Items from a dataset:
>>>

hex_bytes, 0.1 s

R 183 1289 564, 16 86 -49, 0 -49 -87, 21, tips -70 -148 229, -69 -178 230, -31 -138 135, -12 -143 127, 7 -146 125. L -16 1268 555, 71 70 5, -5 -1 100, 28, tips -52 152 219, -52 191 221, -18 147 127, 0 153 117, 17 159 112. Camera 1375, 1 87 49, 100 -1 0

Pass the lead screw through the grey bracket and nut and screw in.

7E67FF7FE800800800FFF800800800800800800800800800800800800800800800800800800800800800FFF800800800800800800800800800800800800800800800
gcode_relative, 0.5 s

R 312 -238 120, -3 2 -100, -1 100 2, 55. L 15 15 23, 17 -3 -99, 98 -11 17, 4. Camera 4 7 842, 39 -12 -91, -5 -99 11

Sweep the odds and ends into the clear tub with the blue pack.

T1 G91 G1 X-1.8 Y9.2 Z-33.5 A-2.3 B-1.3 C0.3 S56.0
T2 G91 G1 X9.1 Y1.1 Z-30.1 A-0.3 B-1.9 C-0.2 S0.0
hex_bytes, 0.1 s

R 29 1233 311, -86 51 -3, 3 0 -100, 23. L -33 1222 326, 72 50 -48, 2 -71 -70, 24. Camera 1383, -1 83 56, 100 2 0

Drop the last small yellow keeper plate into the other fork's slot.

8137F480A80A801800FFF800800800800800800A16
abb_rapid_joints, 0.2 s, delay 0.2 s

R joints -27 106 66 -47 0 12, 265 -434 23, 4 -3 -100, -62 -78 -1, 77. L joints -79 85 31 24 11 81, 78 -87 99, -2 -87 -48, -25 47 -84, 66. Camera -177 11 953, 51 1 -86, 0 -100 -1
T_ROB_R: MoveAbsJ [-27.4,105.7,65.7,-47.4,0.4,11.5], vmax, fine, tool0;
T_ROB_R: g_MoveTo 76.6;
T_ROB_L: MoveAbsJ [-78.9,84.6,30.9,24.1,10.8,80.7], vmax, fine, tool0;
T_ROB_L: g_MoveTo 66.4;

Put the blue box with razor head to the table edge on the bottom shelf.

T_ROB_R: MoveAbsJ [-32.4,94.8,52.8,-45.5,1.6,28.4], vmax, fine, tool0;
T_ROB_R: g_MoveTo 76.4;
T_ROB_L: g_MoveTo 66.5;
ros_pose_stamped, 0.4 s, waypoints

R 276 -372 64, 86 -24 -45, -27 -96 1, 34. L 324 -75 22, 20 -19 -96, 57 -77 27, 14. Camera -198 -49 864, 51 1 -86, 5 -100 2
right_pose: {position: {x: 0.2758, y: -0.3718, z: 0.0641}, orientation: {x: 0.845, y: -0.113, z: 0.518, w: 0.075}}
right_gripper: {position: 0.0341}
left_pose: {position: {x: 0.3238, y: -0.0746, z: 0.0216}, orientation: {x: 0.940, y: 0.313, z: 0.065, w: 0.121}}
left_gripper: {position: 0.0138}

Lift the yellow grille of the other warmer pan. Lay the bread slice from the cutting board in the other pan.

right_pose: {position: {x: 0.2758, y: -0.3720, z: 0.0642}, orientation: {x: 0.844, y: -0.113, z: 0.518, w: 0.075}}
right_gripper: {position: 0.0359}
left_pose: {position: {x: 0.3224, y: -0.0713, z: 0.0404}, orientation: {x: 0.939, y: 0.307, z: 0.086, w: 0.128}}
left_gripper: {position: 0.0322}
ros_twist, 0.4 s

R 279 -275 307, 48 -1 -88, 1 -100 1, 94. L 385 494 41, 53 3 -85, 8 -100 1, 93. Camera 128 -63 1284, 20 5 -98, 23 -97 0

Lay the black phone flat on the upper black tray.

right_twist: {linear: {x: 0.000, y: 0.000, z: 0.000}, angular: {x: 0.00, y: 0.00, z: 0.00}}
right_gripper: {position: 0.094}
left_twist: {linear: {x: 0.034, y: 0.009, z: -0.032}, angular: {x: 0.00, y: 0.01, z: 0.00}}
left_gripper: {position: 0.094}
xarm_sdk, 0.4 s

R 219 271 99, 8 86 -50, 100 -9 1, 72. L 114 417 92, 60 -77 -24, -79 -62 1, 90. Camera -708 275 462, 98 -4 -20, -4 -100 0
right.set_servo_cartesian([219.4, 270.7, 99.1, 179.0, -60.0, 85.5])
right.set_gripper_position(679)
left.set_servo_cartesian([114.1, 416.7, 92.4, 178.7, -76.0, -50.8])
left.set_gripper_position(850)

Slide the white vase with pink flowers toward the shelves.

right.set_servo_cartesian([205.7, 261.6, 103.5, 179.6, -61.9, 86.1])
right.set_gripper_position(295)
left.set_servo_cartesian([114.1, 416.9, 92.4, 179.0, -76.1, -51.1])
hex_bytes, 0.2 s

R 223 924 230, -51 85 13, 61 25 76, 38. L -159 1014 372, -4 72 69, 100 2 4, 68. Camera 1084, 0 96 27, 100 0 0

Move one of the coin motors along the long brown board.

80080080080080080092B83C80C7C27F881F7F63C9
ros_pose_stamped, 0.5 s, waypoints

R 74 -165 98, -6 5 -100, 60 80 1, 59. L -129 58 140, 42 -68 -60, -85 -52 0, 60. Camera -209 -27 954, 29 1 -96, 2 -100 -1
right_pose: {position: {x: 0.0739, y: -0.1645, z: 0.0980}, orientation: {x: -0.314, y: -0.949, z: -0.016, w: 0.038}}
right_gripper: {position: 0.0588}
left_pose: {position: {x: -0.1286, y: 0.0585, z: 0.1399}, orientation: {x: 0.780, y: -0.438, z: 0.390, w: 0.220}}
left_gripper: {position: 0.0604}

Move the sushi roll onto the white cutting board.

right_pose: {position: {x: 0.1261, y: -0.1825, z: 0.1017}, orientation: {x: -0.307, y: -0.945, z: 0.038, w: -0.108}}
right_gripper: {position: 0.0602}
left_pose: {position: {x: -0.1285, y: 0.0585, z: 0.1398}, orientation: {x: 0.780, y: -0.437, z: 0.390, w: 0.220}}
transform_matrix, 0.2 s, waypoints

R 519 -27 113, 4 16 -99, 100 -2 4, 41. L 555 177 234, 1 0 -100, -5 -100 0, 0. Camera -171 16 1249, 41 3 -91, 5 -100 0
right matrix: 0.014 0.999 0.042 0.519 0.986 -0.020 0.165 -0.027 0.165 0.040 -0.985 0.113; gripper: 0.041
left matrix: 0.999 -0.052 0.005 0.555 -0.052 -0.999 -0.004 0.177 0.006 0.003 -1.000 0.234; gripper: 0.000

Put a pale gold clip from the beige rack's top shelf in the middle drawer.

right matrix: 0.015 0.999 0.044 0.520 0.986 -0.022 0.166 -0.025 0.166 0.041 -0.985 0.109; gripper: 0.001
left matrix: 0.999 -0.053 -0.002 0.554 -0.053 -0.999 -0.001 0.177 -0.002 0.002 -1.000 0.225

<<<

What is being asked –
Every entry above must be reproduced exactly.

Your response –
hex_bytes, 0.1 s

R 183 1289 564, 16 86 -49, 0 -49 -87, 21, tips -70 -148 229, -69 -178 230, -31 -138 135, -12 -143 127, 7 -146 125. L -16 1268 555, 71 70 5, -5 -1 100, 28, tips -52 152 219, -52 191 221, -18 147 127, 0 153 117, 17 159 112. Camera 1375, 1 87 49, 100 -1 0

Pass the lead screw through the grey bracket and nut and screw in.

7E67FF7FE800800800FFF800800800800800800800800800800800800800800800800800800800800800FFF800800800800800800800800800800800800800800800
gcode_relative, 0.5 s

R 312 -238 120, -3 2 -100, -1 100 2, 55. L 15 15 23, 17 -3 -99, 98 -11 17, 4. Camera 4 7 842, 39 -12 -91, -5 -99 11

Sweep the odds and ends into the clear tub with the blue pack.

T1 G91 G1 X-1.8 Y9.2 Z-33.5 A-2.3 B-1.3 C0.3 S56.0
T2 G91 G1 X9.1 Y1.1 Z-30.1 A-0.3 B-1.9 C-0.2 S0.0
hex_bytes, 0.1 s

R 29 1233 311, -86 51 -3, 3 0 -100, 23. L -33 1222 326, 72 50 -48, 2 -71 -70, 24. Camera 1383, -1 83 56, 100 2 0

Drop the last small yellow keeper plate into the other fork's slot.

8137F480A80A801800FFF800800800800800800A16
abb_rapid_joints, 0.2 s, delay 0.2 s

R joints -27 106 66 -47 0 12, 265 -434 23, 4 -3 -100, -62 -78 -1, 77. L joints -79 85 31 24 11 81, 78 -87 99, -2 -87 -48, -25 47 -84, 66. Camera -177 11 953, 51 1 -86, 0 -100 -1
T_ROB_R: MoveAbsJ [-27.4,105.7,65.7,-47.4,0.4,11.5], vmax, fine, tool0;
T_ROB_R: g_MoveTo 76.6;
T_ROB_L: MoveAbsJ [-78.9,84.6,30.9,24.1,10.8,80.7], vmax, fine, tool0;
T_ROB_L: g_MoveTo 66.4;

Put the blue box with razor head to the table edge on the bottom shelf.

T_ROB_R: MoveAbsJ [-32.4,94.8,52.8,-45.5,1.6,28.4], vmax, fine, tool0;
T_ROB_R: g_MoveTo 76.4;
T_ROB_L: g_MoveTo 66.5;
ros_pose_stamped, 0.4 s, waypoints

R 276 -372 64, 86 -24 -45, -27 -96 1, 34. L 324 -75 22, 20 -19 -96, 57 -77 27, 14. Camera -198 -49 864, 51 1 -86, 5 -100 2
right_pose: {position: {x: 0.2758, y: -0.3718, z: 0.0641}, orientation: {x: 0.845, y: -0.113, z: 0.518, w: 0.075}}
right_gripper: {position: 0.0341}
left_pose: {position: {x: 0.3238, y: -0.0746, z: 0.0216}, orientation: {x: 0.940, y: 0.313, z: 0.065, w: 0.121}}
left_gripper: {position: 0.0138}

Lift the yellow grille of the other warmer pan. Lay the bread slice from the cutting board in the other pan.

right_pose: {position: {x: 0.2758, y: -0.3720, z: 0.0642}, orientation: {x: 0.844, y: -0.113, z: 0.518, w: 0.075}}
right_gripper: {position: 0.0359}
left_pose: {position: {x: 0.3224, y: -0.0713, z: 0.0404}, orientation: {x: 0.939, y: 0.307, z: 0.086, w: 0.128}}
left_gripper: {position: 0.0322}
ros_twist, 0.4 s

R 279 -275 307, 48 -1 -88, 1 -100 1, 94. L 385 494 41, 53 3 -85, 8 -100 1, 93. Camera 128 -63 1284, 20 5 -98, 23 -97 0

Lay the black phone flat on the upper black tray.

right_twist: {linear: {x: 0.000, y: 0.000, z: 0.000}, angular: {x: 0.00, y: 0.00, z: 0.00}}
right_gripper: {position: 0.094}
left_twist: {linear: {x: 0.034, y: 0.009, z: -0.032}, angular: {x: 0.00, y: 0.01, z: 0.00}}
left_gripper: {position: 0.094}
xarm_sdk, 0.4 s

R 219 271 99, 8 86 -50, 100 -9 1, 72. L 114 417 92, 60 -77 -24, -79 -62 1, 90. Camera -708 275 462, 98 -4 -20, -4 -100 0
right.set_servo_cartesian([219.4, 270.7, 99.1, 179.0, -60.0, 85.5])
right.set_gripper_position(679)
left.set_servo_cartesian([114.1, 416.7, 92.4, 178.7, -76.0, -50.8])
left.set_gripper_position(850)

Slide the white vase with pink flowers toward the shelves.

right.set_servo_cartesian([205.7, 261.6, 103.5, 179.6, -61.9, 86.1])
right.set_gripper_position(295)
left.set_servo_cartesian([114.1, 416.9, 92.4, 179.0, -76.1, -51.1])
hex_bytes, 0.2 s

R 223 924 230, -51 85 13, 61 25 76, 38. L -159 1014 372, -4 72 69, 100 2 4, 68. Camera 1084, 0 96 27, 100 0 0

Move one of the coin motors along the long brown board.

80080080080080080092B83C80C7C27F881F7F63C9
ros_pose_stamped, 0.5 s, waypoints

R 74 -165 98, -6 5 -100, 60 80 1, 59. L -129 58 140, 42 -68 -60, -85 -52 0, 60. Camera -209 -27 954, 29 1 -96, 2 -100 -1
right_pose: {position: {x: 0.0739, y: -0.1645, z: 0.0980}, orientation: {x: -0.314, y: -0.949, z: -0.016, w: 0.038}}
right_gripper: {position: 0.0588}
left_pose: {position: {x: -0.1286, y: 0.0585, z: 0.1399}, orientation: {x: 0.780, y: -0.438, z: 0.390, w: 0.220}}
left_gripper: {position: 0.0604}

Move the sushi roll onto the white cutting board.

right_pose: {position: {x: 0.1261, y: -0.1825, z: 0.1017}, orientation: {x: -0.307, y: -0.945, z: 0.038, w: -0.108}}
right_gripper: {position: 0.0602}
left_pose: {position: {x: -0.1285, y: 0.0585, z: 0.1398}, orientation: {x: 0.780, y: -0.437, z: 0.390, w: 0.220}}
transform_matrix, 0.2 s, waypoints

R 519 -27 113, 4 16 -99, 100 -2 4, 41. L 555 177 234, 1 0 -100, -5 -100 0, 0. Camera -171 16 1249, 41 3 -91, 5 -100 0
right matrix: 0.014 0.999 0.042 0.519 0.986 -0.020 0.165 -0.027 0.165 0.040 -0.985 0.113; gripper: 0.041
left matrix: 0.999 -0.052 0.005 0.555 -0.052 -0.999 -0.004 0.177 0.006 0.003 -1.000 0.234; gripper: 0.000

Put a pale gold clip from the beige rack's top shelf in the middle drawer.

right matrix: 0.015 0.999 0.044 0.520 0.986 -0.022 0.166 -0.025 0.166 0.041 -0.985 0.109; gripper: 0.001
left matrix: 0.999 -0.053 -0.002 0.554 -0.053 -0.999 -0.001 0.177 -0.002 0.002 -1.000 0.225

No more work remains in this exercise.